Friday 25 May 2012

Attack the block: "The Raid"

The Raid is what one might describe as an up-down action movie, both in terms of its directional thrust - starting on the ground floor of a tower block, then frenetically running, punching and kicking its way north - but also to acknowledge the fact that nobody in this construction appears capable of staying on their feet for very long. The other crucial axis the film turns on, however, is very much West to East: it's the work of young Welsh filmmaker Gareth Huw Evans - you'd never guess he was Welsh, with that name - who travelled to Indonesia in pursuit of either a dynamic new martial art to document, enlightenment, or the steady supply of shattered bones made possible by the area's relaxed health-and-safety guidelines.
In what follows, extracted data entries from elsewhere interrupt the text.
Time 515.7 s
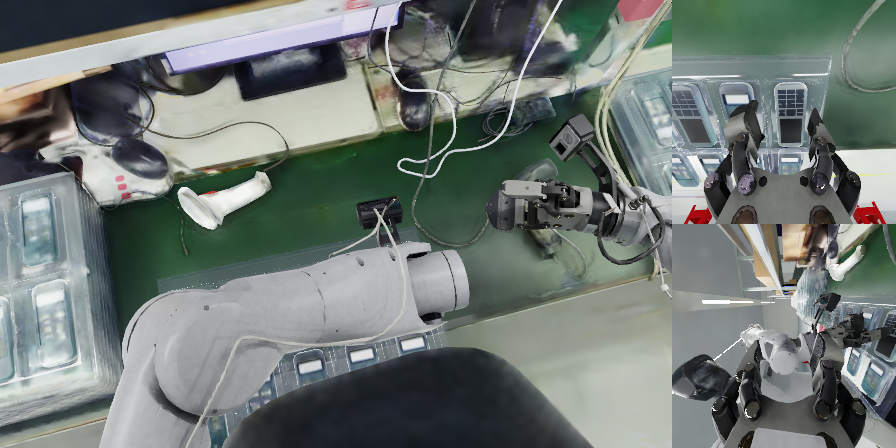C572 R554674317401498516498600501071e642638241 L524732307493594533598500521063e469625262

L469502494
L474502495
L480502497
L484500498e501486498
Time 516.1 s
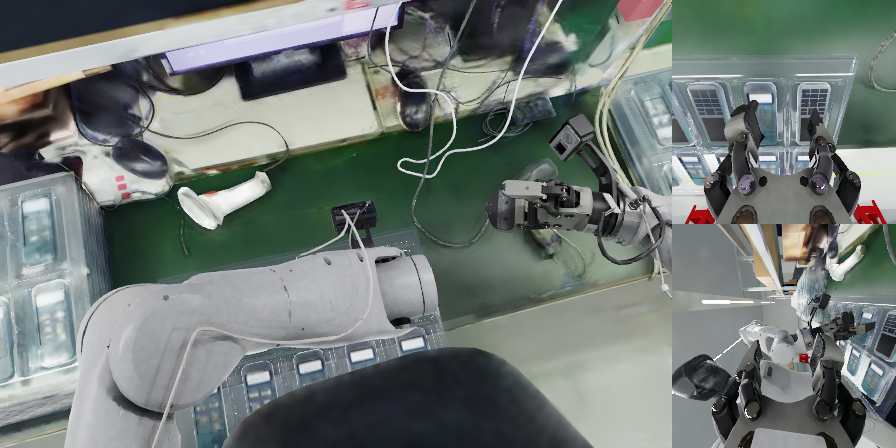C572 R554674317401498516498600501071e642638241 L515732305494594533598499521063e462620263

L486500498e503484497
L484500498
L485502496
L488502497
Well, as the Evanses would doubtless say, there's globalisation for you. The move may have appeared counter-intuitive in movie terms - don't most aspirant tyros seek their fortunes by going West? - yet at a time when one can put all the action movie heavyweights one can think of in the same film and still only end up with the 15-rated The Expendables, it's impossible to imagine the modern, infantilised Hollywood permitting a bodycount this elevated in a project this fundamentally brutal. At the risk of getting overly Aristotelian about a flick best taken in on a Friday or Saturday night - when, if nothing else, you can take the morning after to recover - The Raid plays like a bracing return to first principles: this really is live free or die hard. It's practically a snuff movie, in everything but the body bags.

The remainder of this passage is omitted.